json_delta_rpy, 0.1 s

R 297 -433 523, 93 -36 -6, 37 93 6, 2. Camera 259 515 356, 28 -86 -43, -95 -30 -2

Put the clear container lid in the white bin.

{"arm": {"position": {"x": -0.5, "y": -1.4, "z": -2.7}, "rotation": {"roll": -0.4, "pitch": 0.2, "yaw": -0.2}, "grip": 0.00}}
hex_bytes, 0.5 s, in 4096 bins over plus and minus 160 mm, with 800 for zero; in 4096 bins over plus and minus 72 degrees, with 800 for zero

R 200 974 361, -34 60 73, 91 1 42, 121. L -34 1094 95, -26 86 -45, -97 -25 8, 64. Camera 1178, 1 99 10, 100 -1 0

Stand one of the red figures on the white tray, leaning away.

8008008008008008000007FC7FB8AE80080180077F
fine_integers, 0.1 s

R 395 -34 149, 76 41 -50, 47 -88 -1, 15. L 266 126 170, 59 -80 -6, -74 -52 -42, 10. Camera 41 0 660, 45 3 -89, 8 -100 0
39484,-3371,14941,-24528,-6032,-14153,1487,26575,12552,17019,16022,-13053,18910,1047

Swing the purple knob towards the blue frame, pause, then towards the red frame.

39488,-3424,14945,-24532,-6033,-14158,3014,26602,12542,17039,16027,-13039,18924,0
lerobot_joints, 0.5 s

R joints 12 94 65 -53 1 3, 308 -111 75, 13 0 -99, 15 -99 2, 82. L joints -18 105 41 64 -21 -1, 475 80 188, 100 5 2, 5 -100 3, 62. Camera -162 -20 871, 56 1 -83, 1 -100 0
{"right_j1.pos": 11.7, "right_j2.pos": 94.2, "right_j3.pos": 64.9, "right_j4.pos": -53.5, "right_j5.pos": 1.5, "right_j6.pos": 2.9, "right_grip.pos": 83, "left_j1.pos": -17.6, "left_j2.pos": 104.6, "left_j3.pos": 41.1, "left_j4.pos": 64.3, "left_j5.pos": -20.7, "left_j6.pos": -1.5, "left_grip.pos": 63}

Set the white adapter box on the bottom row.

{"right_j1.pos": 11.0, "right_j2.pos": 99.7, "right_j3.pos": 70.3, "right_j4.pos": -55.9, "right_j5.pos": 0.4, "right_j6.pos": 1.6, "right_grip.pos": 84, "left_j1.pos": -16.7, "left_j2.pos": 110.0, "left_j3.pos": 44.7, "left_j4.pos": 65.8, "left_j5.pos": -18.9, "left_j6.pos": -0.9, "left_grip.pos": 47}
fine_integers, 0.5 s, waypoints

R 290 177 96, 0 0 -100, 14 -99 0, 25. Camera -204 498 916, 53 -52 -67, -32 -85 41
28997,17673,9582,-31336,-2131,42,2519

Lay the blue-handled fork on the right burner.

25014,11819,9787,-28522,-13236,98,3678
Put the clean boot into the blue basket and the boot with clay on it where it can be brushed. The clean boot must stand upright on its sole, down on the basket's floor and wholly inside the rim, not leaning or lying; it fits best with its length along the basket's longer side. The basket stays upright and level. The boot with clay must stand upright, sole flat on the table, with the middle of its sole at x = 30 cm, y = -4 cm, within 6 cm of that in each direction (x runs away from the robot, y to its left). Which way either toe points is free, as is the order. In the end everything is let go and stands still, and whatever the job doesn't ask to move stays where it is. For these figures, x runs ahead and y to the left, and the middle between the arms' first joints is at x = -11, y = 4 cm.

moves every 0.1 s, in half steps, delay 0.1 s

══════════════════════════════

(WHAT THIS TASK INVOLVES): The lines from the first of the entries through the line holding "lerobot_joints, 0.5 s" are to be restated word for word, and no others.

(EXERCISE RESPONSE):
json_delta_rpy, 0.1 s

R 297 -433 523, 93 -36 -6, 37 93 6, 2. Camera 259 515 356, 28 -86 -43, -95 -30 -2

Put the clear container lid in the white bin.

{"arm": {"position": {"x": -0.5, "y": -1.4, "z": -2.7}, "rotation": {"roll": -0.4, "pitch": 0.2, "yaw": -0.2}, "grip": 0.00}}
hex_bytes, 0.5 s, in 4096 bins over plus and minus 160 mm, with 800 for zero; in 4096 bins over plus and minus 72 degrees, with 800 for zero

R 200 974 361, -34 60 73, 91 1 42, 121. L -34 1094 95, -26 86 -45, -97 -25 8, 64. Camera 1178, 1 99 10, 100 -1 0

Stand one of the red figures on the white tray, leaning away.

8008008008008008000007FC7FB8AE80080180077F
fine_integers, 0.1 s

R 395 -34 149, 76 41 -50, 47 -88 -1, 15. L 266 126 170, 59 -80 -6, -74 -52 -42, 10. Camera 41 0 660, 45 3 -89, 8 -100 0
39484,-3371,14941,-24528,-6032,-14153,1487,26575,12552,17019,16022,-13053,18910,1047

Swing the purple knob towards the blue frame, pause, then towards the red frame.

39488,-3424,14945,-24532,-6033,-14158,3014,26602,12542,17039,16027,-13039,18924,0
lerobot_joints, 0.5 s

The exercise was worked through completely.